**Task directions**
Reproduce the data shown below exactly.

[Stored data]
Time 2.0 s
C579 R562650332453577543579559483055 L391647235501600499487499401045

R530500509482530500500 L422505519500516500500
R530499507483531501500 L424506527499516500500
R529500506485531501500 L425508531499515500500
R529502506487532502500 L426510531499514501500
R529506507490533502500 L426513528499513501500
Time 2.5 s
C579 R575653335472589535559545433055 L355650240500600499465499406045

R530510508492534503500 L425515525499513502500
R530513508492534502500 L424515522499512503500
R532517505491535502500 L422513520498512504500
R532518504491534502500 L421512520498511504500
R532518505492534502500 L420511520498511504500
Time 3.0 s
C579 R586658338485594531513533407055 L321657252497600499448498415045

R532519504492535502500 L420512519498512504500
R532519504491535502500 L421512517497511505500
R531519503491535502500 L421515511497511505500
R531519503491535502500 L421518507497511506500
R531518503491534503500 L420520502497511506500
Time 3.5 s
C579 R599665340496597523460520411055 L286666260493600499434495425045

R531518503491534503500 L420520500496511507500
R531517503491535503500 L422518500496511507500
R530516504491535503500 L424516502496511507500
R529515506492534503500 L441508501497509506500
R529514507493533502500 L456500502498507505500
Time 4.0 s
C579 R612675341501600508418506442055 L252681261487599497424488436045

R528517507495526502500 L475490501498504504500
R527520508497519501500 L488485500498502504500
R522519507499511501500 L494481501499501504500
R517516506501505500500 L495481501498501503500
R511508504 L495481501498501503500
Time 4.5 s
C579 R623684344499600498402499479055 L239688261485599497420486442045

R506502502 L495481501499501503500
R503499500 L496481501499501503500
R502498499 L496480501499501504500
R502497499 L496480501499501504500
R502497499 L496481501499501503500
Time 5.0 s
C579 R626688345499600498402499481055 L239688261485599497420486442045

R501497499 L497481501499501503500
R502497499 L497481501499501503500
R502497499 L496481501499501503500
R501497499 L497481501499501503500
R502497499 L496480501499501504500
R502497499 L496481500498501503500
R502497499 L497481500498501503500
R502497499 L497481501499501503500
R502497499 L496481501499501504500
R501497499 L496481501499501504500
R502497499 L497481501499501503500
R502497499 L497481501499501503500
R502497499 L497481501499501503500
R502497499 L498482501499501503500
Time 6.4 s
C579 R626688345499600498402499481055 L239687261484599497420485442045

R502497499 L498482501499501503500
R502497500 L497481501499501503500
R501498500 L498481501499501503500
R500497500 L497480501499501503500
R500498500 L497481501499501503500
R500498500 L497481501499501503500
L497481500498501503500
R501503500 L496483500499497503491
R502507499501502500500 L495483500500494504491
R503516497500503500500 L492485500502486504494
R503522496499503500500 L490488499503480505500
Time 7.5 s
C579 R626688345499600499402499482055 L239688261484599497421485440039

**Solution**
Time 2.0 s
C579 R562650332453577543579559483055 L391647235501600499487499401045

R530500509482530500500 L422505519500516500500
R530499507483531501500 L424506527499516500500
R529500506485531501500 L425508531499515500500
R529502506487532502500 L426510531499514501500
R529506507490533502500 L426513528499513501500
Time 2.5 s
C579 R575653335472589535559545433055 L355650240500600499465499406045

R530510508492534503500 L425515525499513502500
R530513508492534502500 L424515522499512503500
R532517505491535502500 L422513520498512504500
R532518504491534502500 L421512520498511504500
R532518505492534502500 L420511520498511504500
Time 3.0 s
C579 R586658338485594531513533407055 L321657252497600499448498415045

R532519504492535502500 L420512519498512504500
R532519504491535502500 L421512517497511505500
R531519503491535502500 L421515511497511505500
R531519503491535502500 L421518507497511506500
R531518503491534503500 L420520502497511506500
Time 3.5 s
C579 R599665340496597523460520411055 L286666260493600499434495425045

R531518503491534503500 L420520500496511507500
R531517503491535503500 L422518500496511507500
R530516504491535503500 L424516502496511507500
R529515506492534503500 L441508501497509506500
R529514507493533502500 L456500502498507505500
Time 4.0 s
C579 R612675341501600508418506442055 L252681261487599497424488436045

R528517507495526502500 L475490501498504504500
R527520508497519501500 L488485500498502504500
R522519507499511501500 L494481501499501504500
R517516506501505500500 L495481501498501503500
R511508504 L495481501498501503500
Time 4.5 s
C579 R623684344499600498402499479055 L239688261485599497420486442045

R506502502 L495481501499501503500
R503499500 L496481501499501503500
R502498499 L496480501499501504500
R502497499 L496480501499501504500
R502497499 L496481501499501503500
Time 5.0 s
C579 R626688345499600498402499481055 L239688261485599497420486442045

R501497499 L497481501499501503500
R502497499 L497481501499501503500
R502497499 L496481501499501503500
R501497499 L497481501499501503500
R502497499 L496480501499501504500
R502497499 L496481500498501503500
R502497499 L497481500498501503500
R502497499 L497481501499501503500
R502497499 L496481501499501504500
R501497499 L496481501499501504500
R502497499 L497481501499501503500
R502497499 L497481501499501503500
R502497499 L497481501499501503500
R502497499 L498482501499501503500
Time 6.4 s
C579 R626688345499600498402499481055 L239687261484599497420485442045

R502497499 L498482501499501503500
R502497500 L497481501499501503500
R501498500 L498481501499501503500
R500497500 L497480501499501503500
R500498500 L497481501499501503500
R500498500 L497481501499501503500
L497481500498501503500
R501503500 L496483500499497503491
R502507499501502500500 L495483500500494504491
R503516497500503500500 L492485500502486504494
R503522496499503500500 L490488499503480505500
Time 7.5 s
C579 R626688345499600499402499482055 L239688261484599497421485440039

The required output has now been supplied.